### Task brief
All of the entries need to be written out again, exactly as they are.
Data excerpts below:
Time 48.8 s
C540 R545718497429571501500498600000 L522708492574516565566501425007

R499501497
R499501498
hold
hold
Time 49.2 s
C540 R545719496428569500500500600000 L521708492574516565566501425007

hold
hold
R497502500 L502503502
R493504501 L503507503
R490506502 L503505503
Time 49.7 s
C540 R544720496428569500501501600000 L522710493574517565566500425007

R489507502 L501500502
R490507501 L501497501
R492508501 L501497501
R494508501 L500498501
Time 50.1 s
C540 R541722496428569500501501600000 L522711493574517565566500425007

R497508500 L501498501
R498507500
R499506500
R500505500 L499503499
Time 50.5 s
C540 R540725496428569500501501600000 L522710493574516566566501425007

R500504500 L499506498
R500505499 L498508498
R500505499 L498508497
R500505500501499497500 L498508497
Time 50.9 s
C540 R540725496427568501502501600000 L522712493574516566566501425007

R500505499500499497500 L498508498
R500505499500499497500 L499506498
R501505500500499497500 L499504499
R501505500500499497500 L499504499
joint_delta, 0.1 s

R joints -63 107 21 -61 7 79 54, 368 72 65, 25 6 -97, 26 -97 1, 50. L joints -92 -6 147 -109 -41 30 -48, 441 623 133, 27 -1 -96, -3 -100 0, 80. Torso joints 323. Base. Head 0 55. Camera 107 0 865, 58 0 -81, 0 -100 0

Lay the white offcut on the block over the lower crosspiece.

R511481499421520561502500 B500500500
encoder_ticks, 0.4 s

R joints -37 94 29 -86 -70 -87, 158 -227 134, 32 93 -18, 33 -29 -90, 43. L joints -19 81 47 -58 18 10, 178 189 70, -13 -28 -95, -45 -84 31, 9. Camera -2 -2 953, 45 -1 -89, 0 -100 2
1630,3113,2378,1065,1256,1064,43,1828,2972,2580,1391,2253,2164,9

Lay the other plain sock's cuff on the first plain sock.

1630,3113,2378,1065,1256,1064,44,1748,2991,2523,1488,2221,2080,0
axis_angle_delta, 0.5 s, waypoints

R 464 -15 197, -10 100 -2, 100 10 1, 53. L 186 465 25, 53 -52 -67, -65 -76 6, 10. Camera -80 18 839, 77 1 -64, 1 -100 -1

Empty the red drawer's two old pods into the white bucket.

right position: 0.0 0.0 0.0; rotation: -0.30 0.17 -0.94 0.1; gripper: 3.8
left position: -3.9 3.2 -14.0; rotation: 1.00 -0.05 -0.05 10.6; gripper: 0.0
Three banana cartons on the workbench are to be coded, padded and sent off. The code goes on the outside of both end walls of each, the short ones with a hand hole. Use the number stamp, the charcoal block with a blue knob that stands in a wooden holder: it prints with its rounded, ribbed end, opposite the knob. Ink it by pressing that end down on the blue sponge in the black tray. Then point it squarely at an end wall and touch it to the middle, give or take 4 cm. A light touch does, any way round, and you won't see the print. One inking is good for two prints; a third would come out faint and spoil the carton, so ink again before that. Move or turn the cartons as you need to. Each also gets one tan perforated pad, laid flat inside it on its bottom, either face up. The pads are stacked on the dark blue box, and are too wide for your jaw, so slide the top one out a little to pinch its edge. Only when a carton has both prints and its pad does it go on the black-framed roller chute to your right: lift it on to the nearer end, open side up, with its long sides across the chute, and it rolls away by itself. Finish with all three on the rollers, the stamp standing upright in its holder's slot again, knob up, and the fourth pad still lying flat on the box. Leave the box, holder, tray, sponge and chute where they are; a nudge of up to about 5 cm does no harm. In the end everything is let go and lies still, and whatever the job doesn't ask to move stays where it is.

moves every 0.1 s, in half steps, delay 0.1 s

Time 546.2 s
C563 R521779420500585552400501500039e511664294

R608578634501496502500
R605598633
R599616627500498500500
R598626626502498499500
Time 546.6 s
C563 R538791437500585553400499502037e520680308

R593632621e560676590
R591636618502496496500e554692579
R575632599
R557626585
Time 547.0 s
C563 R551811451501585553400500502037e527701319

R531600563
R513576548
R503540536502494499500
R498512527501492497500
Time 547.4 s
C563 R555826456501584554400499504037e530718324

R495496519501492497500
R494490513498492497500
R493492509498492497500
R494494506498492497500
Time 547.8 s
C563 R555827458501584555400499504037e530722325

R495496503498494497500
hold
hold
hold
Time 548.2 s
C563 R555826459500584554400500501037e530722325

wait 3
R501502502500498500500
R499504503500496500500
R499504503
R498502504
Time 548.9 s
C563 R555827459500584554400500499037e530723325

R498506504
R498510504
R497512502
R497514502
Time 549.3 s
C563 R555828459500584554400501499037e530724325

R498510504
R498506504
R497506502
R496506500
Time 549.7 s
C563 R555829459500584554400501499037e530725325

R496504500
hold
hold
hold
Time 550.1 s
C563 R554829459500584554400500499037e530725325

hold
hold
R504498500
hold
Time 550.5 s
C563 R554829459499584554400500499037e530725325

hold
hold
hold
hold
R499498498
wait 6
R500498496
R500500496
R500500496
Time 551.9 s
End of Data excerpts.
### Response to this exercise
Time 48.8 s
C540 R545718497429571501500498600000 L522708492574516565566501425007

R499501497
R499501498
hold
hold
Time 49.2 s
C540 R545719496428569500500500600000 L521708492574516565566501425007

hold
hold
R497502500 L502503502
R493504501 L503507503
R490506502 L503505503
Time 49.7 s
C540 R544720496428569500501501600000 L522710493574517565566500425007

R489507502 L501500502
R490507501 L501497501
R492508501 L501497501
R494508501 L500498501
Time 50.1 s
C540 R541722496428569500501501600000 L522711493574517565566500425007

R497508500 L501498501
R498507500
R499506500
R500505500 L499503499
Time 50.5 s
C540 R540725496428569500501501600000 L522710493574516566566501425007

R500504500 L499506498
R500505499 L498508498
R500505499 L498508497
R500505500501499497500 L498508497
Time 50.9 s
C540 R540725496427568501502501600000 L522712493574516566566501425007

R500505499500499497500 L498508498
R500505499500499497500 L499506498
R501505500500499497500 L499504499
R501505500500499497500 L499504499
joint_delta, 0.1 s

R joints -63 107 21 -61 7 79 54, 368 72 65, 25 6 -97, 26 -97 1, 50. L joints -92 -6 147 -109 -41 30 -48, 441 623 133, 27 -1 -96, -3 -100 0, 80. Torso joints 323. Base. Head 0 55. Camera 107 0 865, 58 0 -81, 0 -100 0

Lay the white offcut on the block over the lower crosspiece.

R511481499421520561502500 B500500500
encoder_ticks, 0.4 s

R joints -37 94 29 -86 -70 -87, 158 -227 134, 32 93 -18, 33 -29 -90, 43. L joints -19 81 47 -58 18 10, 178 189 70, -13 -28 -95, -45 -84 31, 9. Camera -2 -2 953, 45 -1 -89, 0 -100 2
1630,3113,2378,1065,1256,1064,43,1828,2972,2580,1391,2253,2164,9

Lay the other plain sock's cuff on the first plain sock.

1630,3113,2378,1065,1256,1064,44,1748,2991,2523,1488,2221,2080,0
axis_angle_delta, 0.5 s, waypoints

R 464 -15 197, -10 100 -2, 100 10 1, 53. L 186 465 25, 53 -52 -67, -65 -76 6, 10. Camera -80 18 839, 77 1 -64, 1 -100 -1

Empty the red drawer's two old pods into the white bucket.

right position: 0.0 0.0 0.0; rotation: -0.30 0.17 -0.94 0.1; gripper: 3.8
left position: -3.9 3.2 -14.0; rotation: 1.00 -0.05 -0.05 10.6; gripper: 0.0
Three banana cartons on the workbench are to be coded, padded and sent off. The code goes on the outside of both end walls of each, the short ones with a hand hole. Use the number stamp, the charcoal block with a blue knob that stands in a wooden holder: it prints with its rounded, ribbed end, opposite the knob. Ink it by pressing that end down on the blue sponge in the black tray. Then point it squarely at an end wall and touch it to the middle, give or take 4 cm. A light touch does, any way round, and you won't see the print. One inking is good for two prints; a third would come out faint and spoil the carton, so ink again before that. Move or turn the cartons as you need to. Each also gets one tan perforated pad, laid flat inside it on its bottom, either face up. The pads are stacked on the dark blue box, and are too wide for your jaw, so slide the top one out a little to pinch its edge. Only when a carton has both prints and its pad does it go on the black-framed roller chute to your right: lift it on to the nearer end, open side up, with its long sides across the chute, and it rolls away by itself. Finish with all three on the rollers, the stamp standing upright in its holder's slot again, knob up, and the fourth pad still lying flat on the box. Leave the box, holder, tray, sponge and chute where they are; a nudge of up to about 5 cm does no harm. In the end everything is let go and lies still, and whatever the job doesn't ask to move stays where it is.

moves every 0.1 s, in half steps, delay 0.1 s

Time 546.2 s
C563 R521779420500585552400501500039e511664294

R608578634501496502500
R605598633
R599616627500498500500
R598626626502498499500
Time 546.6 s
C563 R538791437500585553400499502037e520680308

R593632621e560676590
R591636618502496496500e554692579
R575632599
R557626585
Time 547.0 s
C563 R551811451501585553400500502037e527701319

R531600563
R513576548
R503540536502494499500
R498512527501492497500
Time 547.4 s
C563 R555826456501584554400499504037e530718324

R495496519501492497500
R494490513498492497500
R493492509498492497500
R494494506498492497500
Time 547.8 s
C563 R555827458501584555400499504037e530722325

R495496503498494497500
hold
hold
hold
Time 548.2 s
C563 R555826459500584554400500501037e530722325

wait 3
R501502502500498500500
R499504503500496500500
R499504503
R498502504
Time 548.9 s
C563 R555827459500584554400500499037e530723325

R498506504
R498510504
R497512502
R497514502
Time 549.3 s
C563 R555828459500584554400501499037e530724325

R498510504
R498506504
R497506502
R496506500
Time 549.7 s
C563 R555829459500584554400501499037e530725325

R496504500
hold
hold
hold
Time 550.1 s
C563 R554829459500584554400500499037e530725325

hold
hold
R504498500
hold
Time 550.5 s
C563 R554829459499584554400500499037e530725325

hold
hold
hold
hold
R499498498
wait 6
R500498496
R500500496
R500500496
Time 551.9 s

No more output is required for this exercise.